When I finally disclosed this pattern to thinner friends, I anticipated some knowing commiseration, some tools for survival. After all, we’d spent plenty of time developing shared strategies for creepy coworkers and lecherous neighbors. But to many of them, this ravenous violence was a foreign interaction, a reason to call police, run away, tell every woman I knew, do something drastic. Desperate measures.

For my thin friends, rape fantasies were an exception, the provenance of a particularly depraved kind of man. For me, they were the rule: so commonplace as to be routine. Around fat women, seemingly any man could be that particularly depraved kind.

More troubling were the reactions from thin acquaintances. A family friend and self-proclaimed feminist, upon hearing about this onslaught of fantasies, congratulated me. Isn’t it great to be wanted? And, more troublingly, there’s a lid for every pot. As if I had been disheartened about the selection of men who would take me. As if their violence were a sign of hope. As if it were just a misguided expression of attraction.

One friend asked why I hadn’t told anyone sooner. I was surprised by her question when the answer felt so plain. Like many women before me, when I share stories of harassment, catcalling, unwelcome advances, and violence, I am met with pushback. Unlike other women, that resistance comes as a question:

Who would want to rape you?

While thin women were free to talk about sexual assault as being somehow divorced from desire — rape is about power, not sex — I didn’t have that luxury. As a fat woman, my body was seen as inherently undesirable. Any sexual attention fat women receive is treated as a windfall worthy of congratulations, an erroneous impossibility, or an out-and-out lie. Fat women are expected to be grateful for any expressions that could be mistaken for want, including assault and harassment. We are exposed to an unvarnished kind of desire, its most violent self, because we are expected to hold and nurture whatever scraps of it we’re offered.

Sometimes, our harassment takes a more menacing turn, relying on reinforcing our rejection, rather than our assumed gratitude. A fat acquaintance recently told me that, at her workplace, men openly discussed who they would and wouldn’t sleep with. She often heard her own body used as a punchline — colossally undesirable, comically unwanted. “I just wanted to work,” she said. Even when we’re unwanted, harassment still finds us.

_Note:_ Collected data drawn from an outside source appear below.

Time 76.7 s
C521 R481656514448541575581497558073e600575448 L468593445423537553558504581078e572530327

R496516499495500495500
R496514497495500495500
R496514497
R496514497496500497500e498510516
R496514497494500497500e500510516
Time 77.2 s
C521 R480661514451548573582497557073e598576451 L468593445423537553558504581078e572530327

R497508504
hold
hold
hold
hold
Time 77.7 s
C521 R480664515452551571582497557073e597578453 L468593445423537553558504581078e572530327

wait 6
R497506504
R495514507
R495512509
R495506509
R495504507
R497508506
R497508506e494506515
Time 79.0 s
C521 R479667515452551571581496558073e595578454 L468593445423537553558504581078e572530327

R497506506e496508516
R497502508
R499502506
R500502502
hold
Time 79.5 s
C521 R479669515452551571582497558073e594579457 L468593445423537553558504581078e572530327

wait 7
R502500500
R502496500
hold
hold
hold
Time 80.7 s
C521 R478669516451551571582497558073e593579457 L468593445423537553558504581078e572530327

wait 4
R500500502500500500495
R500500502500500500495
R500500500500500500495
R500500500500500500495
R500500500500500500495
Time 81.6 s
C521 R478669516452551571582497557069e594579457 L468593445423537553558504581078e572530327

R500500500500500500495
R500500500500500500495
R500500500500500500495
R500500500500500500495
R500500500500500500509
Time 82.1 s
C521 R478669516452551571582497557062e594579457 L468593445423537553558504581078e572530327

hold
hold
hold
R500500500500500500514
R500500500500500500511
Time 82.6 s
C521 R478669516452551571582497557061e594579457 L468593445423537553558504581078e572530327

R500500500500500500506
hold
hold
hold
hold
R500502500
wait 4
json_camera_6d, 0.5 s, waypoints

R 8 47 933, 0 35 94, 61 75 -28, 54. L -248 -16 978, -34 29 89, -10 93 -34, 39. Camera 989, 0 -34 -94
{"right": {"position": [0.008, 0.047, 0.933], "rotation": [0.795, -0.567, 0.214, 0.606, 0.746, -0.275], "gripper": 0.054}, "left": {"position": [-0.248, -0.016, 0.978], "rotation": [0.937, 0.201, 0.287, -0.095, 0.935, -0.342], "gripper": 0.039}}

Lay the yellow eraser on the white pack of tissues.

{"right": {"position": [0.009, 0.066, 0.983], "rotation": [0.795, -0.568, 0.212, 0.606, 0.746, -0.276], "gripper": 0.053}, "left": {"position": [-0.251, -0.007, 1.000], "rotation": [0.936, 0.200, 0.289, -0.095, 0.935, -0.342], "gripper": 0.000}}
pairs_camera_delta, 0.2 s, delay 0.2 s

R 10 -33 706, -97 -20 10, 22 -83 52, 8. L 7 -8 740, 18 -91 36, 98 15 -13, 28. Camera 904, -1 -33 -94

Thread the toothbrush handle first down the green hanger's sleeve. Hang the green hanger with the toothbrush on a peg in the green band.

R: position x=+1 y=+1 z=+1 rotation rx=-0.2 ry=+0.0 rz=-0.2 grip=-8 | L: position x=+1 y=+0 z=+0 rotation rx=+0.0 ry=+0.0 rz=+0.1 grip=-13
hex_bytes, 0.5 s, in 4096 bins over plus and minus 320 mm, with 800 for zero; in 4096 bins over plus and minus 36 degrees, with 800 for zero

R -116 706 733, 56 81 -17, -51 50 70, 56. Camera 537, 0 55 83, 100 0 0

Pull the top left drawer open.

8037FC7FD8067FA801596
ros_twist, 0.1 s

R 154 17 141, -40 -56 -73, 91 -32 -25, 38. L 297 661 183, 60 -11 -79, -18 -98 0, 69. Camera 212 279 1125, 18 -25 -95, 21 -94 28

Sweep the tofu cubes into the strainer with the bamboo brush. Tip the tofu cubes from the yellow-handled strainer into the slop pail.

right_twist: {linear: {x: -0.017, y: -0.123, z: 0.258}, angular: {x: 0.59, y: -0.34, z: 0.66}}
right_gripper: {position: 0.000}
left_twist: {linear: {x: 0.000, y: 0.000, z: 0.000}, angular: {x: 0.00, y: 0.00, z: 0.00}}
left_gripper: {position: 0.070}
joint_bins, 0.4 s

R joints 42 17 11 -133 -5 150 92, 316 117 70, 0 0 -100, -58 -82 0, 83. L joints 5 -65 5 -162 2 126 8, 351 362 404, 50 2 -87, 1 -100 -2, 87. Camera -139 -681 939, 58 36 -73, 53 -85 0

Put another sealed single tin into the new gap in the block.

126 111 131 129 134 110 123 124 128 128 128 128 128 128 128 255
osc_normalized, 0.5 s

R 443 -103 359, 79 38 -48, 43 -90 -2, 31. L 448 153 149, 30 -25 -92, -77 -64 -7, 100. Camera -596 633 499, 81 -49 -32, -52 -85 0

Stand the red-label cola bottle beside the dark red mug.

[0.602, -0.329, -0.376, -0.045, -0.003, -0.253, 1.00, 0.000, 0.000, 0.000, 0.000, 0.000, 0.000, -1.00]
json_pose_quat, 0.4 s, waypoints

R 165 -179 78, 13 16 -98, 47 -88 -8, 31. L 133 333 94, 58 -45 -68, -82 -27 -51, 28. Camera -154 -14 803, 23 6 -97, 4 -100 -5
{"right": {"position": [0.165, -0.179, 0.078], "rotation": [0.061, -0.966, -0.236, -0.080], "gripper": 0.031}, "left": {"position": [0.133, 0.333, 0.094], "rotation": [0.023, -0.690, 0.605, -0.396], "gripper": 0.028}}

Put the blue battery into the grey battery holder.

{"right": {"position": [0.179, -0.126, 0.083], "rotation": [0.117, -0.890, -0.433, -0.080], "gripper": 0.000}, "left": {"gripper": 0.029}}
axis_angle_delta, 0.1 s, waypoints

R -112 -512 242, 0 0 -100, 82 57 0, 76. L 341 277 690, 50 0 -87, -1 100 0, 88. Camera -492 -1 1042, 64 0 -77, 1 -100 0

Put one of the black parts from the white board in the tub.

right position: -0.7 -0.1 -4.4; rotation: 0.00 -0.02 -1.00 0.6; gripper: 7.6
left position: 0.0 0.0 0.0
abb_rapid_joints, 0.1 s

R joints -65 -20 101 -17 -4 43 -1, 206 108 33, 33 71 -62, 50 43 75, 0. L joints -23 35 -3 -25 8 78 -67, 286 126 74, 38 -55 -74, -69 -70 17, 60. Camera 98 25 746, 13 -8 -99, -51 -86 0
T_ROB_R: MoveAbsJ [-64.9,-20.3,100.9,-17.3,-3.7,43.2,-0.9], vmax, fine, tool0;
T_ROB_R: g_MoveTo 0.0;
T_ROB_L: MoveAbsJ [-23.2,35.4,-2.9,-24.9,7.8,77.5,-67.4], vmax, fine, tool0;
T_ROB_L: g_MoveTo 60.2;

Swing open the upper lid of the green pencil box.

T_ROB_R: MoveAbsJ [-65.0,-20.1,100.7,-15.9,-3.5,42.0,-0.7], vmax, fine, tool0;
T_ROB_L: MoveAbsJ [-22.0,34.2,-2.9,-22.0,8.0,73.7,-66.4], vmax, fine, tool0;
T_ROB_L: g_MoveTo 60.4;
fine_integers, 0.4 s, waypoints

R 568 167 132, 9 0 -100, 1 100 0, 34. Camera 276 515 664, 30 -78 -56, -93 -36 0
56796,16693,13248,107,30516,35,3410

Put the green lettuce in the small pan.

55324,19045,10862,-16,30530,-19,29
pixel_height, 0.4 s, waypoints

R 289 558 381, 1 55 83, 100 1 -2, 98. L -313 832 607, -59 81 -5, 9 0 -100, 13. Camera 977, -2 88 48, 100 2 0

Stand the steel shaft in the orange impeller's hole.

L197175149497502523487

When fat women do muster the courage to come forward about our experiences with sexual assault, we’re significantly less likely to be believed about our experiences than our thinner counterparts. While thin women face dismal rates of prosecution and conviction for their sexual assaults, fat women are often dismissed out of hand — making it open season on our bodies. The cultural belief that fat women are unlovable, that fat bodies are undesirable, offers a warm Petri dish, a hospitable home for men’s bacterial desires to grow.

It took me years to disclose my own experiences. Because, like any woman, I knew that stepping forward would mean standard denials, scrutiny, dismissals. But for all our talk about sexual assault being an act of power, not desire, as a fat woman, I knew that those statements always came with caveats, asterisks, footnotes. I knew that my body was reliably withheld, an obvious exception to the rule.

After all, who would want to rape us? We should be grateful.

Our national conversation about sexual assault and harassment has become an important flashpoint. Notably, it has been largely led by Hollywood actresses — the Jessica Albas, Salma Hayeks, and Rose McGowans known for their legendary beauty.

But in order to flourish, that conversation will have to hold space for women whose leadership we struggle to respect, whose bodies we struggle to embrace. Even those who, in our heart of hearts, we still expect to be grateful. Because if our feminism fails to acknowledge the humanity of 67% of us, who will that victory serve?